The Half Light: “New Slang” Changed My Life
I’m finally listening to “Port of Morrow,” the Shins album that came out last week, and though it’s too early to form an impression worth putting down in words, the mere act of listening to a new Shins release triggered a memory of early 2004, when I first discovered the song “New Slang.” I’ve written in this space before about how music triggers memory, but today I want to take it a step further—in some cases, music is the only way to really remember, in the most vivid emotional colors, how I actually felt at a given point in the past.
In 2004, I had just come back from a semester abroad in Ireland—easily the best few months of my college experience—to discover that I wasn’t overwhelmed with friends at my real college. The social calendar, which had been bursting full in Europe, suddenly had month-long gaps. Because I hadn’t been around for the first semester and all my other study-abroad friends had paired off, I had to find a random roommate. He ended up being a very nice, very studious person, and the main interaction the two of us had over the next few months was when I came home drunk, shattered his glasses when I stepped on them, and had to pay him $250 for a new pair. That amount of money is not a pittance even now, but back then it was essentially a fortune. (I’m also remembering one of the embarrassingly rare times when a girl came home with me, and him coughing as loud as possible as whatever happened on the other side of the room happened at whatever volume, and me knowing he was coughing to send a message, and just completely not caring. I owe him a million karmic dollars. And I can’t help but wonder—why am I writing a column that’s going to help me remember what it felt like to be in college?)
This was also the point, deep into my junior year, when the anxiety of a pending career began creeping into my arsenal of unhelpful thoughts. I was an English major, which was already beginning to feel hugely useless, and my focus was in creative writing, which was even worse. It would be a few more years and about 500 miles north, in Brooklyn, before the fear of being miserable and poor for the rest of my life truly struck its fangs into my brain, but in terms of worrying, I’ve always been ahead of my time, and the first signals were flitting in over the air waves. I was well ahead of my peers in picturing a miserable future in some office, but far behind them in taking steps to prevent it.
But let me return to “New Slang.” When I said I discovered it in 2004, the cynics out there surely rolled their eyes, sighed, and said the words Garden State. Well guess what, amigos? That particular film came out in July of 2004, and this was in January. Yes, I was late to the Shins game, but not that late. After a music-free few months in Ireland, I was downloading anything I could get my hands on, guided by the advice of a few trusted cyber-friends on a music message board, and The Shins’ Chutes Too Narrow (their second album, which did not include “New Slang”) was among that batch.

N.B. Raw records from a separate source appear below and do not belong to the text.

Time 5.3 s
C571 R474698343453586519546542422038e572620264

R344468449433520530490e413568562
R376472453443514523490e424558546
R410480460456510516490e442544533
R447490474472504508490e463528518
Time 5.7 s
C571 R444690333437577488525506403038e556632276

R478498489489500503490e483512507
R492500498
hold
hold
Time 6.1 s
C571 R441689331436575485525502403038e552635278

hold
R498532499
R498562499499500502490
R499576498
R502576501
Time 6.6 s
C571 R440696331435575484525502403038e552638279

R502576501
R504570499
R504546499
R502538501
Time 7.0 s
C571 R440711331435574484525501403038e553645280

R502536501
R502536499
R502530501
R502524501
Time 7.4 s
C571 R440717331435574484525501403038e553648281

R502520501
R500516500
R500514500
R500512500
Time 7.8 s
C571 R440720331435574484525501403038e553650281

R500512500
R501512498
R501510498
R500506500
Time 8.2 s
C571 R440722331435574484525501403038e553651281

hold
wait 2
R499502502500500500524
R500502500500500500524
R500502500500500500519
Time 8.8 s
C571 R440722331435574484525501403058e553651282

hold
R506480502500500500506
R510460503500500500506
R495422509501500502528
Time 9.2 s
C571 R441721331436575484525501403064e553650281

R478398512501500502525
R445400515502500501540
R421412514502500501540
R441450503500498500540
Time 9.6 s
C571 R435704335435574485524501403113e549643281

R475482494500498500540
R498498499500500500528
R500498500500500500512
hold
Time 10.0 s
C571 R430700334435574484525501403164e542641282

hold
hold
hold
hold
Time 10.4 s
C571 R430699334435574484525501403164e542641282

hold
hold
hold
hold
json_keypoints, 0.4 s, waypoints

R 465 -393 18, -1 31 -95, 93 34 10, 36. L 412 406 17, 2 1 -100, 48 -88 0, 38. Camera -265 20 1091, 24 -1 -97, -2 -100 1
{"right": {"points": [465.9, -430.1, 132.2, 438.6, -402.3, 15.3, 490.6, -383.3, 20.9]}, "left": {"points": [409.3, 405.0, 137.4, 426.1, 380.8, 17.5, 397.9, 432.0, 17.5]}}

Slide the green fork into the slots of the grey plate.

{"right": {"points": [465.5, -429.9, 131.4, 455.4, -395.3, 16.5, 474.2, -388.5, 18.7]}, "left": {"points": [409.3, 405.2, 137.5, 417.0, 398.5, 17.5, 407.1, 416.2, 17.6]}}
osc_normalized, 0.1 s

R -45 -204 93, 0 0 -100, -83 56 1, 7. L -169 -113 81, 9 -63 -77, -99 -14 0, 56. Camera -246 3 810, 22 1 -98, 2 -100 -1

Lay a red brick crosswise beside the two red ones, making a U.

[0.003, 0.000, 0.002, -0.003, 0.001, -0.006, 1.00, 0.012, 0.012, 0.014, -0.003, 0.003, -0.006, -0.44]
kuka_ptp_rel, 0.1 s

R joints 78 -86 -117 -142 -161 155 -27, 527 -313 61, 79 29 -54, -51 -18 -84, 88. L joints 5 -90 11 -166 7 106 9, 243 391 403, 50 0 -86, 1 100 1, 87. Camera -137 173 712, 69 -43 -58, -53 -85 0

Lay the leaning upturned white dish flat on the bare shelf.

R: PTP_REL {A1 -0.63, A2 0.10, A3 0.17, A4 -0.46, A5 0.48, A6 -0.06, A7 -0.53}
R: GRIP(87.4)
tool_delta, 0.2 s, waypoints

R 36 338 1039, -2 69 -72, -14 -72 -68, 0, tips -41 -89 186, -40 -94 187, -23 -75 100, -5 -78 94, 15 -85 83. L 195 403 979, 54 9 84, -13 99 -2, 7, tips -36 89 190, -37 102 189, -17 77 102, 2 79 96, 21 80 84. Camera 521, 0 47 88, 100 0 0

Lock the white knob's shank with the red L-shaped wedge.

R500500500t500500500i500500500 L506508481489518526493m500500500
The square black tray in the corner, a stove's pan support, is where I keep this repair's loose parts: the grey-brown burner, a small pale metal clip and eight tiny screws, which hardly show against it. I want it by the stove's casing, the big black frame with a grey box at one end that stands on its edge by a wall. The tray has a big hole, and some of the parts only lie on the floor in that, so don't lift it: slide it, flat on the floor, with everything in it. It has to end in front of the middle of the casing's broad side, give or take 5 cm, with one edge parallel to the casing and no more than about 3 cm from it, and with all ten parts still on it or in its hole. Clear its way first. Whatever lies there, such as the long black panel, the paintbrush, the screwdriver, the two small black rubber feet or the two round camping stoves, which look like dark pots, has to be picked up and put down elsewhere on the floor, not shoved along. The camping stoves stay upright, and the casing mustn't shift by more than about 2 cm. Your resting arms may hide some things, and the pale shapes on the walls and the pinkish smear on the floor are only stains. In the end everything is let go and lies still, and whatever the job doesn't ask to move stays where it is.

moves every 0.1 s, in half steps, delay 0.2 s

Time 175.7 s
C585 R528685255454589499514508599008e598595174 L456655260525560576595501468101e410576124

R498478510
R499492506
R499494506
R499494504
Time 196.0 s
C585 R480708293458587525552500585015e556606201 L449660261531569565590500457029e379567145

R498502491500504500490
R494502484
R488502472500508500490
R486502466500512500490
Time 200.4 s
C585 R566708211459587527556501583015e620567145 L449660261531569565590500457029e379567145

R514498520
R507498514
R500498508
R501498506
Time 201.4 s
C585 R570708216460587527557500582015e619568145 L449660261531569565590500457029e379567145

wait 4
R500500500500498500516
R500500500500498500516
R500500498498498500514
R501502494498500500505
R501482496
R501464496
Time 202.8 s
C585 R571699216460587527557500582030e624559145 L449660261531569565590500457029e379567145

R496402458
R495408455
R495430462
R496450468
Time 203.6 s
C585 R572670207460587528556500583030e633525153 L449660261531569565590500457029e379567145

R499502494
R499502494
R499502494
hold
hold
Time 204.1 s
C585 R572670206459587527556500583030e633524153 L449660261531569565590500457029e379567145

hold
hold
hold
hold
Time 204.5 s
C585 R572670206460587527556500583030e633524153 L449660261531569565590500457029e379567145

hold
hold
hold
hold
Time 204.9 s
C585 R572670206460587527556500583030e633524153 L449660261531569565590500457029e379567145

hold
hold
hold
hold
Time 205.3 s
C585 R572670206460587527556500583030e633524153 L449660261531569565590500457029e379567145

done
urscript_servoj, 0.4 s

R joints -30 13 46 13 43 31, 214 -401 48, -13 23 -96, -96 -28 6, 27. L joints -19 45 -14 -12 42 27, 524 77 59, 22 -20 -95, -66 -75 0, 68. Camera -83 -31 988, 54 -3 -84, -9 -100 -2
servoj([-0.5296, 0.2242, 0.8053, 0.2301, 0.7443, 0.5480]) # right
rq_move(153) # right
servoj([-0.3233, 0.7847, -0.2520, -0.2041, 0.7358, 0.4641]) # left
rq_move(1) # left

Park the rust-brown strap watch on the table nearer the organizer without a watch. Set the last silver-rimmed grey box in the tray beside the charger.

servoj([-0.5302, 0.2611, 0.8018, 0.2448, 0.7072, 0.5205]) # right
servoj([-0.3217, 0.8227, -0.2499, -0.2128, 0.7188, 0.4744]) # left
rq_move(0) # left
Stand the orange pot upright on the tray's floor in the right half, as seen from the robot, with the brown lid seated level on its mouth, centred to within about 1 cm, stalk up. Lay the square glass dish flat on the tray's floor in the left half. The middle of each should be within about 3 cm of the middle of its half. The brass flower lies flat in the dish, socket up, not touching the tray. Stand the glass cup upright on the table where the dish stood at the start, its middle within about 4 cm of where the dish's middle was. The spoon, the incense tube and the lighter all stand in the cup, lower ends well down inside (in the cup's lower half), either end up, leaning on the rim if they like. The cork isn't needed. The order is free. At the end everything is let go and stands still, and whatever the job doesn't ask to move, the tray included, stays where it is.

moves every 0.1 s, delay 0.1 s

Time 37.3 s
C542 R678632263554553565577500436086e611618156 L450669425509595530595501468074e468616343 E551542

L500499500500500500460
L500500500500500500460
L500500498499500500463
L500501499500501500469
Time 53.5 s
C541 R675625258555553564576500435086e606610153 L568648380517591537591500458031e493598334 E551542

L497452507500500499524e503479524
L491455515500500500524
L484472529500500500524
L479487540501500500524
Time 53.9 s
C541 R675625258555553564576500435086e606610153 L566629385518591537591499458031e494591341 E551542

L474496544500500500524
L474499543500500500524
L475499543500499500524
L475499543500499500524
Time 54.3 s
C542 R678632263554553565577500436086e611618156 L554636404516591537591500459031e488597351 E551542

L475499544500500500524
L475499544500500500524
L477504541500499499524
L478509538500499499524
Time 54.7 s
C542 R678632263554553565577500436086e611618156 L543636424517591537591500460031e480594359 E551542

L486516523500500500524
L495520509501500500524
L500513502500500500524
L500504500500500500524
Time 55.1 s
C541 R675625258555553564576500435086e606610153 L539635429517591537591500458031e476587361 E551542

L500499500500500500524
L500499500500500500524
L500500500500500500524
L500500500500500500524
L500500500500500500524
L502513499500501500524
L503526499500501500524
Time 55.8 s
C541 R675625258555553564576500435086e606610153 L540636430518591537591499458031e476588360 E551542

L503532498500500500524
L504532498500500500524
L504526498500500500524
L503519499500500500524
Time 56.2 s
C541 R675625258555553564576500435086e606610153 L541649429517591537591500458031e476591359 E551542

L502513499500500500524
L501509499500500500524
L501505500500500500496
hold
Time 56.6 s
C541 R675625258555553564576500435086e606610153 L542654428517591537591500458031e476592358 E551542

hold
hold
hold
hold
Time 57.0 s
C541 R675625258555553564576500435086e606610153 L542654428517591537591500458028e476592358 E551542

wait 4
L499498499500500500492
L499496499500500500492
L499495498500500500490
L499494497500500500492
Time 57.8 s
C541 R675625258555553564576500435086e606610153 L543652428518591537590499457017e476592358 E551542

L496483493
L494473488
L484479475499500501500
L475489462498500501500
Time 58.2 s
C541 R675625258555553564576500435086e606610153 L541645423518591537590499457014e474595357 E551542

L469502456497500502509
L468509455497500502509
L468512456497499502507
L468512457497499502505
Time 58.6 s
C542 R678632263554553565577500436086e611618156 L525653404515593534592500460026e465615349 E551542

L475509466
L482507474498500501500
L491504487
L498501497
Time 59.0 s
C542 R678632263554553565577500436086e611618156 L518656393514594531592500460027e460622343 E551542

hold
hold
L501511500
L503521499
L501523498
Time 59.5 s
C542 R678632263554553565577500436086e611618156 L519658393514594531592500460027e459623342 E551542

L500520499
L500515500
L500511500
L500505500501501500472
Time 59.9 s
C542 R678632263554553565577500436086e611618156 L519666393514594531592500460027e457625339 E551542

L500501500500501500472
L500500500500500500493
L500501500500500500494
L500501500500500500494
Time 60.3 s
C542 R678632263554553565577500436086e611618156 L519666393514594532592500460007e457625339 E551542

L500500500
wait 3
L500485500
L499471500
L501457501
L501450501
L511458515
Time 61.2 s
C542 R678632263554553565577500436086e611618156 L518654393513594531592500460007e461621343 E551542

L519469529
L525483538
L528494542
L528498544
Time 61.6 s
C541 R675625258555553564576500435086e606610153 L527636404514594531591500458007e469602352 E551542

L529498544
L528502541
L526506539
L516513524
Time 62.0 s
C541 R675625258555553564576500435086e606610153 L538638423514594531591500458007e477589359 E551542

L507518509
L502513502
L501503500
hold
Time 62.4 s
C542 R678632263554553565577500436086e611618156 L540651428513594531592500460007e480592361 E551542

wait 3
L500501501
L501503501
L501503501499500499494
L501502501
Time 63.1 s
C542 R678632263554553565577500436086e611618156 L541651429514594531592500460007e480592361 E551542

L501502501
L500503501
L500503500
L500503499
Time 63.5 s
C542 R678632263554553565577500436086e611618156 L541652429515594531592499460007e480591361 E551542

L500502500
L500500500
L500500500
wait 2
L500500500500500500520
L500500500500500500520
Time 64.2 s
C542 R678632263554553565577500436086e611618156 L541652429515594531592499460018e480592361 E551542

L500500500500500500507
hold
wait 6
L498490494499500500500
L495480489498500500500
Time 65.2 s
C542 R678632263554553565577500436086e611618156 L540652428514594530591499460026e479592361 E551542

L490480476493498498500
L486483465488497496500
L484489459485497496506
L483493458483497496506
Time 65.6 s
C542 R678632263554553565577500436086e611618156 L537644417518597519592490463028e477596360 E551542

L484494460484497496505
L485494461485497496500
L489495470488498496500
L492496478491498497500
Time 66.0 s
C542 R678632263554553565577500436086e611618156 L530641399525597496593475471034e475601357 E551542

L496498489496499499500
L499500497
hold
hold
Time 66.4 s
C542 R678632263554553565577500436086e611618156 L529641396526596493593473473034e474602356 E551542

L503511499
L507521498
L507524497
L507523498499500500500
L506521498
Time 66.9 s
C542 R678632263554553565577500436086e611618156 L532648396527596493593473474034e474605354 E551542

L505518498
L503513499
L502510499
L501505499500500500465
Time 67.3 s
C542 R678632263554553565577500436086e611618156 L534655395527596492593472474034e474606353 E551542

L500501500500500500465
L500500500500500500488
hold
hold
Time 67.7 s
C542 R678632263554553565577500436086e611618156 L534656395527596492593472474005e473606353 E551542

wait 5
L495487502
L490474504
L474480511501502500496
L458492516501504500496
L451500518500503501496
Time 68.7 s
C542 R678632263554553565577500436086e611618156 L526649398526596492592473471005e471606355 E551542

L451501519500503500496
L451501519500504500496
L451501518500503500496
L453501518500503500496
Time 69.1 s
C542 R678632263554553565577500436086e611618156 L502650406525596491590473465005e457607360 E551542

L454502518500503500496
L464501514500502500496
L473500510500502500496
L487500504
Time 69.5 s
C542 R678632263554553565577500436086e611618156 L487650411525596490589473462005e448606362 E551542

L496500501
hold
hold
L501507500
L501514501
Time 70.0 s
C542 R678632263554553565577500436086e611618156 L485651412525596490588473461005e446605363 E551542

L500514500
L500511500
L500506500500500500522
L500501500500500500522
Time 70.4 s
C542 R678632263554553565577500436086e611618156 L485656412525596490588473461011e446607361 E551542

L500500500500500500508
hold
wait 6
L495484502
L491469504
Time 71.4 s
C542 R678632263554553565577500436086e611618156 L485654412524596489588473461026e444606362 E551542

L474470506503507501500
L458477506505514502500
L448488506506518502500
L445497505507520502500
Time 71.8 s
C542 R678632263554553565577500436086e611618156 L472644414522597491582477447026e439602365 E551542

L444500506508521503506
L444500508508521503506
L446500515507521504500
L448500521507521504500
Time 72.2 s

Let me take this moment to say something important: damn you, Garden State. Any time I mentioned The Shins for the next five years, some clever son of a bitch would inevitably go, “DID IT CHANGE YOUR LIFE?!?!” Which was annoying because, though it clearly did not change my life in any direct fashion—I continued on the careening path to nothing for several years, unaffected by James Mercer’s wonderful song—listening to it did provide me with roughly the same epiphanic experience that Zach Braff and Natalie Portman shared in that waiting room when she placed the headphones over his head. And as his eyes widened, Braff cheated me out of my own moment. He co-opted the beauty, the sheer stunning rush of light and melancholy, into whatever Garden State was. It felt like having the funniest moments of my life re-written into a terrible sitcom starring Jim Belushi. Hey, come on, it wasn’t like that! We didn’t turn to the camera to ham it up! There was no laugh track!